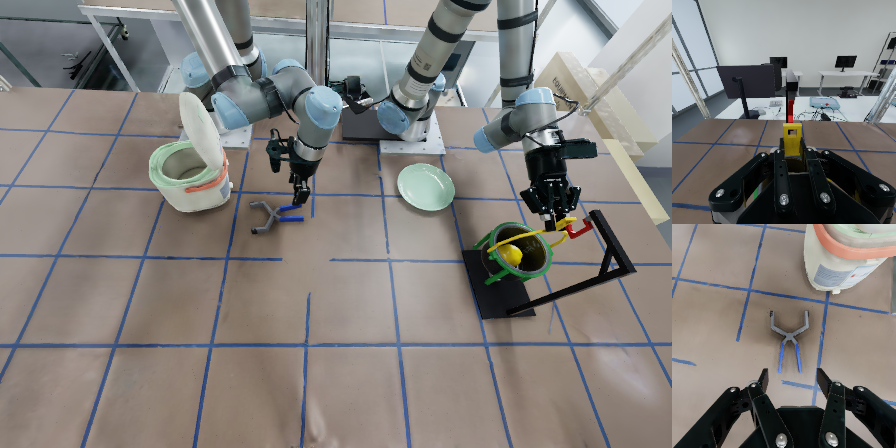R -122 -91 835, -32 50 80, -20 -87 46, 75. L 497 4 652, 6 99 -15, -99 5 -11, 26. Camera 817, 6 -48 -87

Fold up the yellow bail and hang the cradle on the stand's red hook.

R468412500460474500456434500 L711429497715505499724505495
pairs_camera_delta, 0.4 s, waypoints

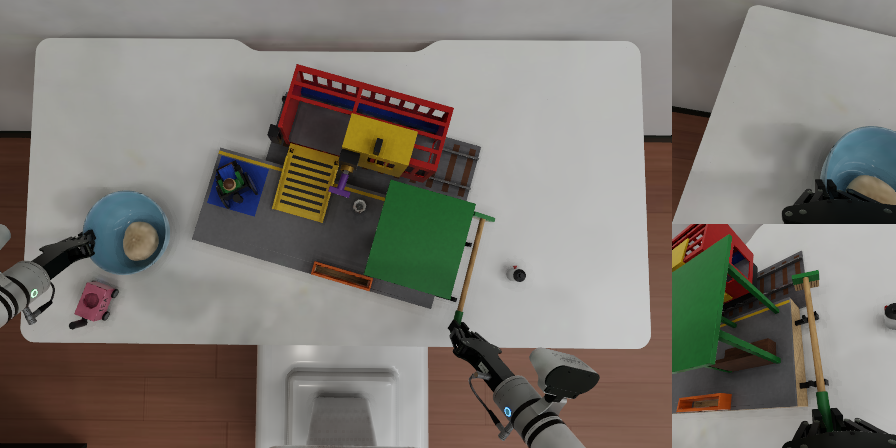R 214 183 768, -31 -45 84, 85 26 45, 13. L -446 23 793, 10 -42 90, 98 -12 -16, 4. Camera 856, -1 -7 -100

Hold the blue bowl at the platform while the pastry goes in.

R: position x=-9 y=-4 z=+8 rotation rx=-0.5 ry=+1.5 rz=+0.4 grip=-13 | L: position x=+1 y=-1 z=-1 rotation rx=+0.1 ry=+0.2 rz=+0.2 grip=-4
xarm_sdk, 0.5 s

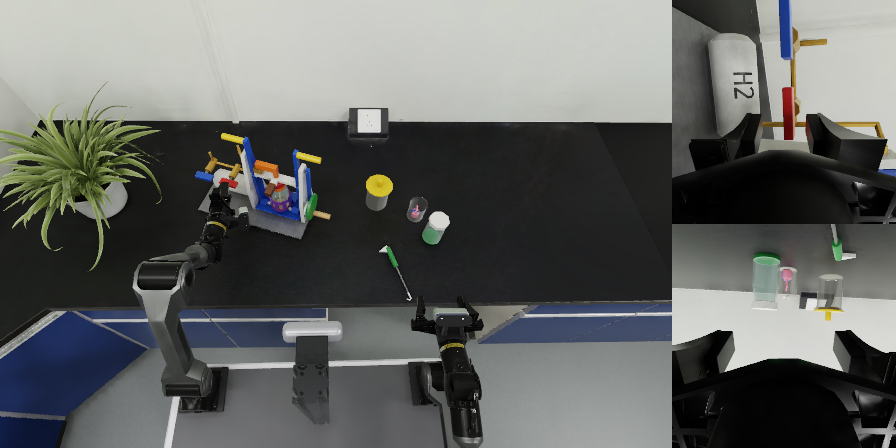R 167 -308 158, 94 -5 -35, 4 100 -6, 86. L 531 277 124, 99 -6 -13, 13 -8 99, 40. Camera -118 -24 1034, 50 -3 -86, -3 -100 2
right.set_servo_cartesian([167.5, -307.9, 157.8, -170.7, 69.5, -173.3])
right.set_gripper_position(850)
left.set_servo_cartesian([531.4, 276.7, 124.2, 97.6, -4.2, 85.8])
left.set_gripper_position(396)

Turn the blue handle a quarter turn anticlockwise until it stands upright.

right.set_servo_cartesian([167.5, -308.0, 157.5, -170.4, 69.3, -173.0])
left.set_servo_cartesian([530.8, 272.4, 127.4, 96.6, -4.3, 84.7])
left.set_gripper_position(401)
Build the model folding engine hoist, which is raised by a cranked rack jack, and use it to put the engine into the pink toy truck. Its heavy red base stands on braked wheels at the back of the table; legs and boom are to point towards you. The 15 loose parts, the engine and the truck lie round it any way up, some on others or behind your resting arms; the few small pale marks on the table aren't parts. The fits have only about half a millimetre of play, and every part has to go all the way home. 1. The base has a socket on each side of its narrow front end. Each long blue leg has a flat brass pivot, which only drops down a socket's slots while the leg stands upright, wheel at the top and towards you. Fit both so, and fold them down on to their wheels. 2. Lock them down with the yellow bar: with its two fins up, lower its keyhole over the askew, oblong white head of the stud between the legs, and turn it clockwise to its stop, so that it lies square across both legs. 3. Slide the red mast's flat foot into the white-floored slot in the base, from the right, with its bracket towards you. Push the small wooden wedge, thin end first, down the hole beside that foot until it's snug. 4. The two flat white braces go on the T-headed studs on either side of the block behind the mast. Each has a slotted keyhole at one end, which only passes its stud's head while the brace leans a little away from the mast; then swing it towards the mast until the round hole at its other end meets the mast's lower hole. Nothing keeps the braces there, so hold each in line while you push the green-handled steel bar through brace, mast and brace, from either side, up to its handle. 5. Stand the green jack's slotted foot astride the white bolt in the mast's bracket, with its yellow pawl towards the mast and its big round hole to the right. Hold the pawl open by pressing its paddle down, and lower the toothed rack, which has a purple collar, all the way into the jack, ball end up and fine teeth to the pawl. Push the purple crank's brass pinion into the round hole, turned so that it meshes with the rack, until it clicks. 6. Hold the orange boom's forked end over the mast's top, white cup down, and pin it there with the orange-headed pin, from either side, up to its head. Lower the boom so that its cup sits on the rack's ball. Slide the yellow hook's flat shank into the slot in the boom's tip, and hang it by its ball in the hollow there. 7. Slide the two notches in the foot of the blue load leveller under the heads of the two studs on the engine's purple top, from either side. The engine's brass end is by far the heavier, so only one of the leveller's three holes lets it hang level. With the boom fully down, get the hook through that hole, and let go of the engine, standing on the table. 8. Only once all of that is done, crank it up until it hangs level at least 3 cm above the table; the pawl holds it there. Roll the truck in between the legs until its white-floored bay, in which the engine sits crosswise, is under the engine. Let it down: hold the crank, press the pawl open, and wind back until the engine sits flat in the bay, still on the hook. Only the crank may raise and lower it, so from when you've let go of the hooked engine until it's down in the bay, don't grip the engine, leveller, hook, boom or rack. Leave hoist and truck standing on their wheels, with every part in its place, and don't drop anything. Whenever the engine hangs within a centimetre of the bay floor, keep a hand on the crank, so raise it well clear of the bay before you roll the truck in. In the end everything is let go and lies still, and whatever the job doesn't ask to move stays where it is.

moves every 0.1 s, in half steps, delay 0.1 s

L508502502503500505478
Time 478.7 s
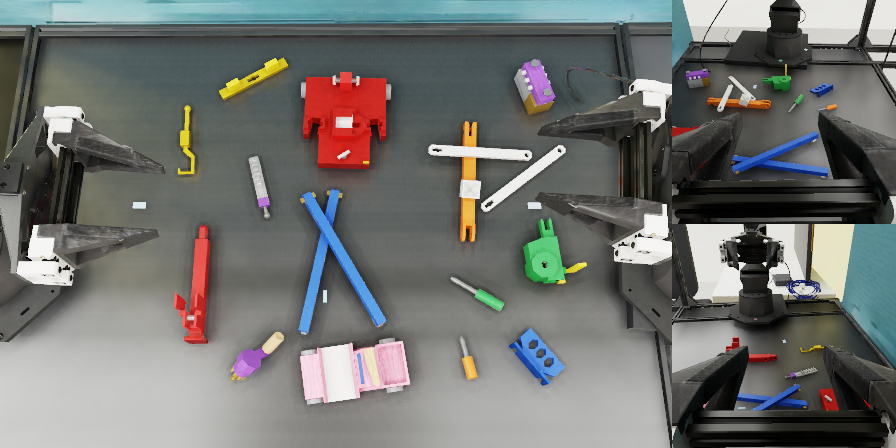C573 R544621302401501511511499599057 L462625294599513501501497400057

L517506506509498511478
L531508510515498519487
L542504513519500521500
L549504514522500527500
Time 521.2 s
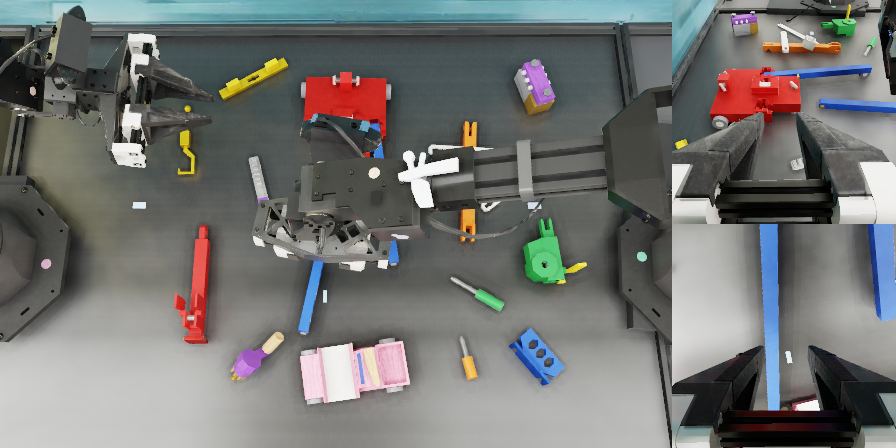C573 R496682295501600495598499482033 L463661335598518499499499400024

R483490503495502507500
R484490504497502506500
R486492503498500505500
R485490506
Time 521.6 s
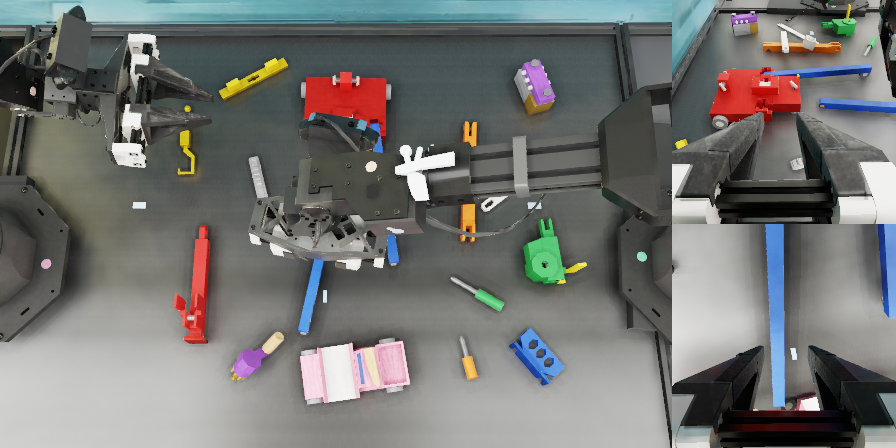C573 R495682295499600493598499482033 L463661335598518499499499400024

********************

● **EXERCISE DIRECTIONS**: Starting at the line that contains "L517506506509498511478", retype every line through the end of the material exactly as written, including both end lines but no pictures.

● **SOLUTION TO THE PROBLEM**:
L517506506509498511478
L531508510515498519487
L542504513519500521500
L549504514522500527500
Time 521.2 s
C573 R496682295501600495598499482033 L463661335598518499499499400024

R483490503495502507500
R484490504497502506500
R486492503498500505500
R485490506
Time 521.6 s
C573 R495682295499600493598499482033 L463661335598518499499499400024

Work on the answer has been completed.